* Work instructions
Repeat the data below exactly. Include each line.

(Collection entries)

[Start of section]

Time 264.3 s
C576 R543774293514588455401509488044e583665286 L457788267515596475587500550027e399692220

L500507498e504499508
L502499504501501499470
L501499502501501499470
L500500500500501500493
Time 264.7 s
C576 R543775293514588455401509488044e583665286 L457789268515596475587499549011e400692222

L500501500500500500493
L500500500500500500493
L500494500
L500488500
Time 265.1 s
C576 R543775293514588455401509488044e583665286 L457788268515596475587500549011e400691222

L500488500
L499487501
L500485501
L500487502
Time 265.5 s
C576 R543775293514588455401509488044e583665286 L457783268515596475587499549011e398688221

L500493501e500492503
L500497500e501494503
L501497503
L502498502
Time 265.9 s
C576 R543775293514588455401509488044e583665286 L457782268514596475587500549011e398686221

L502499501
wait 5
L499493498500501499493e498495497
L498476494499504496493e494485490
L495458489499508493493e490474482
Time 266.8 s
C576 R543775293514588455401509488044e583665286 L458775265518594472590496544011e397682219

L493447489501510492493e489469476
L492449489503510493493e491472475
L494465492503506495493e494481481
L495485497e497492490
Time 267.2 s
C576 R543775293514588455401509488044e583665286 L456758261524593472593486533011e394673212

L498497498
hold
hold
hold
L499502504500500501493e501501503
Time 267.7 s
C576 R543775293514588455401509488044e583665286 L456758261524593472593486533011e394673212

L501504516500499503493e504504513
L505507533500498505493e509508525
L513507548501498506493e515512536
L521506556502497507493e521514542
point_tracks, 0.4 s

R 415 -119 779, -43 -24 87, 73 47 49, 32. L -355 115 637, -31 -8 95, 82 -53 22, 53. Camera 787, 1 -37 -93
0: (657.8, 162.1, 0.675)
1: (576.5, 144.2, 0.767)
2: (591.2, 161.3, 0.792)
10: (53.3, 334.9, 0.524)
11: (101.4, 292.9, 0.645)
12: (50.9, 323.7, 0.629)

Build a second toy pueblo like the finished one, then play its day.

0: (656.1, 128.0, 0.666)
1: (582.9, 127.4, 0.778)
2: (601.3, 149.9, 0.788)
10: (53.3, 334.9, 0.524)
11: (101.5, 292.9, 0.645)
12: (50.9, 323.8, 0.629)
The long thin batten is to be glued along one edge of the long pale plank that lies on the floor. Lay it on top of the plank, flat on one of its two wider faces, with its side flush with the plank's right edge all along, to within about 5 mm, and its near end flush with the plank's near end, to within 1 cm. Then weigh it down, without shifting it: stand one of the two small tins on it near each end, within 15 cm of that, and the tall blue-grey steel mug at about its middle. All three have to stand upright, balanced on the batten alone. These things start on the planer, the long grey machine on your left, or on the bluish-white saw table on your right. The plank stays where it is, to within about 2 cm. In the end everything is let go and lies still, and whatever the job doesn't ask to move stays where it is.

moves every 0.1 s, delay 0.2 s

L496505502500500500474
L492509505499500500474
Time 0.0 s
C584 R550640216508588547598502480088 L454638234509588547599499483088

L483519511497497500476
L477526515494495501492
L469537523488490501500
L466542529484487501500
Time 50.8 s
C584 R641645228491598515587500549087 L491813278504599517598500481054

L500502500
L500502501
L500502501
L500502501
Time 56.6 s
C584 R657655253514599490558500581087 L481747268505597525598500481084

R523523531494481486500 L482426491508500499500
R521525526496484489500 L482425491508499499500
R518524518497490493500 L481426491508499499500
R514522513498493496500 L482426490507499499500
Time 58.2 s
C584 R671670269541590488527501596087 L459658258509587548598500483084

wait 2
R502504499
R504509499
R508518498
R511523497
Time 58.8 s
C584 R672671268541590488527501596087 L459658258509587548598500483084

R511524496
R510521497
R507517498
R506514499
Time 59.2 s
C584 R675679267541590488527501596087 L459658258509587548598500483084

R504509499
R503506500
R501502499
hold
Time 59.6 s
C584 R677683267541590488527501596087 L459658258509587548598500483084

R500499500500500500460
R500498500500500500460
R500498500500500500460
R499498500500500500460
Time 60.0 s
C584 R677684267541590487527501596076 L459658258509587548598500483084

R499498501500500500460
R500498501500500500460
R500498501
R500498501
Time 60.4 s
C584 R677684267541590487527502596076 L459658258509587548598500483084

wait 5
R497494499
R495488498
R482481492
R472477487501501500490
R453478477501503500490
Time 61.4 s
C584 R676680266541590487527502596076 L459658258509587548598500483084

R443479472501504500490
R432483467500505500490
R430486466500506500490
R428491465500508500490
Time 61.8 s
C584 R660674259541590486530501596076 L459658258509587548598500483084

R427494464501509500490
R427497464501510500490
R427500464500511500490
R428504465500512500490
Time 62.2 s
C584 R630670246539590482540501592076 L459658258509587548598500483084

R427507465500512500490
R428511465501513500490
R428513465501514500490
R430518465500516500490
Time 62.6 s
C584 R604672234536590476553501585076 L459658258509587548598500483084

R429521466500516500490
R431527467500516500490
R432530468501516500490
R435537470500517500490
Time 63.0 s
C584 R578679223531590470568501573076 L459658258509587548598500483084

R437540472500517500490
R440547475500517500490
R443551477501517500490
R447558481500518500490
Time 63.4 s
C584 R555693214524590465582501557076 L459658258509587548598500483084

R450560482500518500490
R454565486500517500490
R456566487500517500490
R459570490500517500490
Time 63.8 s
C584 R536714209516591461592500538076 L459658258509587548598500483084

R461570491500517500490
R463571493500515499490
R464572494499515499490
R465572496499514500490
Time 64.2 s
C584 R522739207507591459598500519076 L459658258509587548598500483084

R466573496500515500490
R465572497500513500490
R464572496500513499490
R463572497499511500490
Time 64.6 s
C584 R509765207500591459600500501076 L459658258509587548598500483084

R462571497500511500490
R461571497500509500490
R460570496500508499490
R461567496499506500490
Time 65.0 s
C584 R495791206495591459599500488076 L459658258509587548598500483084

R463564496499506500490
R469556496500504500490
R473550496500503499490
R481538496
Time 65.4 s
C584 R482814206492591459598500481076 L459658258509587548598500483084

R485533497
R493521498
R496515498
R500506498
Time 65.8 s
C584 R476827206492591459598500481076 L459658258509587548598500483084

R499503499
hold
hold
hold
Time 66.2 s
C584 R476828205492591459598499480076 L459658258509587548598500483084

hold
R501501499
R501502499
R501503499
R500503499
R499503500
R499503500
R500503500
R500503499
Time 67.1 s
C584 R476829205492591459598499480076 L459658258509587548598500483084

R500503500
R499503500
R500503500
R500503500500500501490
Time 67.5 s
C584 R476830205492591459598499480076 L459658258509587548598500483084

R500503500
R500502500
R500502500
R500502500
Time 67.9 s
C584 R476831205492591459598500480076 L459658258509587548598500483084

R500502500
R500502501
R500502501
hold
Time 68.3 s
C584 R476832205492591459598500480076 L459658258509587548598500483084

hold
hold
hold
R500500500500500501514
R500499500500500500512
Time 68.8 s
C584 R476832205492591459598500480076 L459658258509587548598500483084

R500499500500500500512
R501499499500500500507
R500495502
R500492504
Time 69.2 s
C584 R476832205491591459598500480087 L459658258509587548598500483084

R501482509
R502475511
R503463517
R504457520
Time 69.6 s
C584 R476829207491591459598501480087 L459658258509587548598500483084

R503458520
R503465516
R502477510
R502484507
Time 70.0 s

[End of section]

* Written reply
Time 264.3 s
C576 R543774293514588455401509488044e583665286 L457788267515596475587500550027e399692220

L500507498e504499508
L502499504501501499470
L501499502501501499470
L500500500500501500493
Time 264.7 s
C576 R543775293514588455401509488044e583665286 L457789268515596475587499549011e400692222

L500501500500500500493
L500500500500500500493
L500494500
L500488500
Time 265.1 s
C576 R543775293514588455401509488044e583665286 L457788268515596475587500549011e400691222

L500488500
L499487501
L500485501
L500487502
Time 265.5 s
C576 R543775293514588455401509488044e583665286 L457783268515596475587499549011e398688221

L500493501e500492503
L500497500e501494503
L501497503
L502498502
Time 265.9 s
C576 R543775293514588455401509488044e583665286 L457782268514596475587500549011e398686221

L502499501
wait 5
L499493498500501499493e498495497
L498476494499504496493e494485490
L495458489499508493493e490474482
Time 266.8 s
C576 R543775293514588455401509488044e583665286 L458775265518594472590496544011e397682219

L493447489501510492493e489469476
L492449489503510493493e491472475
L494465492503506495493e494481481
L495485497e497492490
Time 267.2 s
C576 R543775293514588455401509488044e583665286 L456758261524593472593486533011e394673212

L498497498
hold
hold
hold
L499502504500500501493e501501503
Time 267.7 s
C576 R543775293514588455401509488044e583665286 L456758261524593472593486533011e394673212

L501504516500499503493e504504513
L505507533500498505493e509508525
L513507548501498506493e515512536
L521506556502497507493e521514542
point_tracks, 0.4 s

R 415 -119 779, -43 -24 87, 73 47 49, 32. L -355 115 637, -31 -8 95, 82 -53 22, 53. Camera 787, 1 -37 -93
0: (657.8, 162.1, 0.675)
1: (576.5, 144.2, 0.767)
2: (591.2, 161.3, 0.792)
10: (53.3, 334.9, 0.524)
11: (101.4, 292.9, 0.645)
12: (50.9, 323.7, 0.629)

Build a second toy pueblo like the finished one, then play its day.

0: (656.1, 128.0, 0.666)
1: (582.9, 127.4, 0.778)
2: (601.3, 149.9, 0.788)
10: (53.3, 334.9, 0.524)
11: (101.5, 292.9, 0.645)
12: (50.9, 323.8, 0.629)
The long thin batten is to be glued along one edge of the long pale plank that lies on the floor. Lay it on top of the plank, flat on one of its two wider faces, with its side flush with the plank's right edge all along, to within about 5 mm, and its near end flush with the plank's near end, to within 1 cm. Then weigh it down, without shifting it: stand one of the two small tins on it near each end, within 15 cm of that, and the tall blue-grey steel mug at about its middle. All three have to stand upright, balanced on the batten alone. These things start on the planer, the long grey machine on your left, or on the bluish-white saw table on your right. The plank stays where it is, to within about 2 cm. In the end everything is let go and lies still, and whatever the job doesn't ask to move stays where it is.

moves every 0.1 s, delay 0.2 s

L496505502500500500474
L492509505499500500474
Time 0.0 s
C584 R550640216508588547598502480088 L454638234509588547599499483088

L483519511497497500476
L477526515494495501492
L469537523488490501500
L466542529484487501500
Time 50.8 s
C584 R641645228491598515587500549087 L491813278504599517598500481054

L500502500
L500502501
L500502501
L500502501
Time 56.6 s
C584 R657655253514599490558500581087 L481747268505597525598500481084

R523523531494481486500 L482426491508500499500
R521525526496484489500 L482425491508499499500
R518524518497490493500 L481426491508499499500
R514522513498493496500 L482426490507499499500
Time 58.2 s
C584 R671670269541590488527501596087 L459658258509587548598500483084

wait 2
R502504499
R504509499
R508518498
R511523497
Time 58.8 s
C584 R672671268541590488527501596087 L459658258509587548598500483084

R511524496
R510521497
R507517498
R506514499
Time 59.2 s
C584 R675679267541590488527501596087 L459658258509587548598500483084

R504509499
R503506500
R501502499
hold
Time 59.6 s
C584 R677683267541590488527501596087 L459658258509587548598500483084

R500499500500500500460
R500498500500500500460
R500498500500500500460
R499498500500500500460
Time 60.0 s
C584 R677684267541590487527501596076 L459658258509587548598500483084

R499498501500500500460
R500498501500500500460
R500498501
R500498501
Time 60.4 s
C584 R677684267541590487527502596076 L459658258509587548598500483084

wait 5
R497494499
R495488498
R482481492
R472477487501501500490
R453478477501503500490
Time 61.4 s
C584 R676680266541590487527502596076 L459658258509587548598500483084

R443479472501504500490
R432483467500505500490
R430486466500506500490
R428491465500508500490
Time 61.8 s
C584 R660674259541590486530501596076 L459658258509587548598500483084

R427494464501509500490
R427497464501510500490
R427500464500511500490
R428504465500512500490
Time 62.2 s
C584 R630670246539590482540501592076 L459658258509587548598500483084

R427507465500512500490
R428511465501513500490
R428513465501514500490
R430518465500516500490
Time 62.6 s
C584 R604672234536590476553501585076 L459658258509587548598500483084

R429521466500516500490
R431527467500516500490
R432530468501516500490
R435537470500517500490
Time 63.0 s
C584 R578679223531590470568501573076 L459658258509587548598500483084

R437540472500517500490
R440547475500517500490
R443551477501517500490
R447558481500518500490
Time 63.4 s
C584 R555693214524590465582501557076 L459658258509587548598500483084

R450560482500518500490
R454565486500517500490
R456566487500517500490
R459570490500517500490
Time 63.8 s
C584 R536714209516591461592500538076 L459658258509587548598500483084

R461570491500517500490
R463571493500515499490
R464572494499515499490
R465572496499514500490
Time 64.2 s
C584 R522739207507591459598500519076 L459658258509587548598500483084

R466573496500515500490
R465572497500513500490
R464572496500513499490
R463572497499511500490
Time 64.6 s
C584 R509765207500591459600500501076 L459658258509587548598500483084

R462571497500511500490
R461571497500509500490
R460570496500508499490
R461567496499506500490
Time 65.0 s
C584 R495791206495591459599500488076 L459658258509587548598500483084

R463564496499506500490
R469556496500504500490
R473550496500503499490
R481538496
Time 65.4 s
C584 R482814206492591459598500481076 L459658258509587548598500483084

R485533497
R493521498
R496515498
R500506498
Time 65.8 s
C584 R476827206492591459598500481076 L459658258509587548598500483084

R499503499
hold
hold
hold
Time 66.2 s
C584 R476828205492591459598499480076 L459658258509587548598500483084

hold
R501501499
R501502499
R501503499
R500503499
R499503500
R499503500
R500503500
R500503499
Time 67.1 s
C584 R476829205492591459598499480076 L459658258509587548598500483084

R500503500
R499503500
R500503500
R500503500500500501490
Time 67.5 s
C584 R476830205492591459598499480076 L459658258509587548598500483084

R500503500
R500502500
R500502500
R500502500
Time 67.9 s
C584 R476831205492591459598500480076 L459658258509587548598500483084

R500502500
R500502501
R500502501
hold
Time 68.3 s
C584 R476832205492591459598500480076 L459658258509587548598500483084

hold
hold
hold
R500500500500500501514
R500499500500500500512
Time 68.8 s
C584 R476832205492591459598500480076 L459658258509587548598500483084

R500499500500500500512
R501499499500500500507
R500495502
R500492504
Time 69.2 s
C584 R476832205491591459598500480087 L459658258509587548598500483084

R501482509
R502475511
R503463517
R504457520
Time 69.6 s
C584 R476829207491591459598501480087 L459658258509587548598500483084

R503458520
R503465516
R502477510
R502484507
Time 70.0 s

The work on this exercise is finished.